“Please pardon me,” said the man of letters; “I thought that you had favored the Russian cause.”

“So I did, sir, so I did, and do. But something is due to the art and science of war. As a soldier I stand for them, deprecating any laxity in the application of the eternal principles of strategy and tactics by land or sea. Admiral Togo should have been dismissed for permitting those ships to escape.”

The reporter suggested the possibility that in the uproar and obscurity of battle the ships that got away were overlooked.

“Nothing should be overlooked,” said the Bald Campaigner. “The commander in battle should know everything that is going on—or going away. With the light that we have, I am unable to explain the Japanese admiral’s lamentable failure; I can only deplore it.”

“Had he, then, so overwhelming an advantage?” the reporter asked. “It is thought the fleets were pretty evenly matched.”

“Sir,” said the Bald Campaigner, loftily, “it was a fight between an inland people and an insular. If Rojestvensky had had a hundred battleships he would have been over-matched and defeated. Ships and guns do not make a navy, and landsmen are not transmuted into sailors by sending them to sea. The Russians are not a sea-going people. Their country has no open ports—that is what they are always fighting to get. They have no foreign commerce; they have no fisheries. Why, sir, it reminds me of the reply made by a Scotch carter to an angry soldier who had challenged him to fight. ‘Fecht wi’ ye? Na, na, fechtin’s yer trade. But I’ll drive a cart wi’ ye.’ If command of the ocean were a matter of planting potatoes, Russia would be a great sea power.

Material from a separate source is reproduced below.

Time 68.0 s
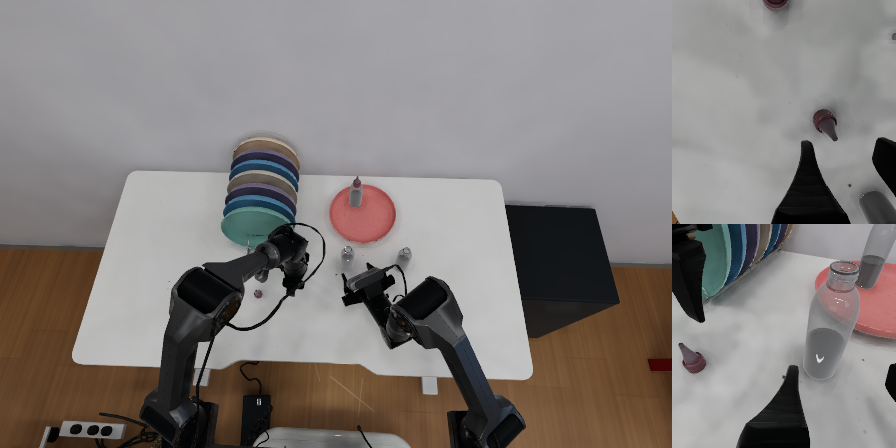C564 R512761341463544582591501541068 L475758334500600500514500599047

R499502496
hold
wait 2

“The born sailor is a being of an order different from ourselves—as different as a gull from a grouse, a seal from a cat. What, to a landsman, is a matter of study, memory and calculation, is to him a matter of intuition. An unstable plane is his natural, normal and helpful footing. As a gun-pointer he sights his piece not only consciously with his instruments and his eye, but unconsciously with that better instrument, the sense of direction—as one plays billiards. The rolling and pitching of the ships do not spoil his aim; he allows for them automatically—feels the auspicious instant with the sure instinct of an expert rifleman breaking bottles in the air. It is impossible to impart this subtle sense to a farmer’s boy, or to a salesman in a shop, no matter how young you catch him; he cannot be made to understand it—cannot even be made to understand that it can be. For that matter, nobody does understand it.

“I am not unaware, sir, of the ‘modern’ methods of sea-fighting—keeping at a safe distance from the enemy and pointing the guns by means of range-finders and other instruments and machines, but nothing that can be invented can eliminate the ‘personal equation’ in sea-fighting, any more than in land-fighting parapets, casemates, turrets and other defensive works can profitably replace the breasts of the soldiers, or arms of precision take the place of their natural aptitude for battle with both feet on the ground. I am not unmindful of the time when the Romans improvised a fleet (constructed on the model of a wrecked Carthaginian galley) and manning it with landsmen destroyed the sea-power of Carthage in a single engagement. That exception tests the rule (probat regulam) but the rule stands. Landsmen for soldiers, sailors for the sea and to the devil with military machinery!

“Before our civil war we had a merchant marine second only to that of Great Britain. American sails whitened every sea, the stars and stripes glowed in every port. We were a nation of sailors. Even so long ago as the war of 1812 we held our own with Great Britain on the ocean, though beaten everywhere on land by inferior numbers with superior training. To-day we could not hold our own against any maritime people, even if we fought with full coal-bunkers near our own shores. The American behind the gun is no longer a born sailor with the salt of the sea in every globule of the blood of him. Our fate in encountering a seagoing people, sailors and fishermen and the sons of sailors and fishermen, with sea legs, sea eyes and sea souls, would be that which has befallen inlanders against islanders, from Salamis to Tsu Shima. The sea would be strewn with a wreckage of American ‘magnificent fighting-machines.’”

The Timorous Reporter murmured the words “Manila Bay” and “Santiago de Cuba,” then diffidently lifted his eyes, with a question mark in each, to the face of his distinguished interlocutor—which darkened with a smile.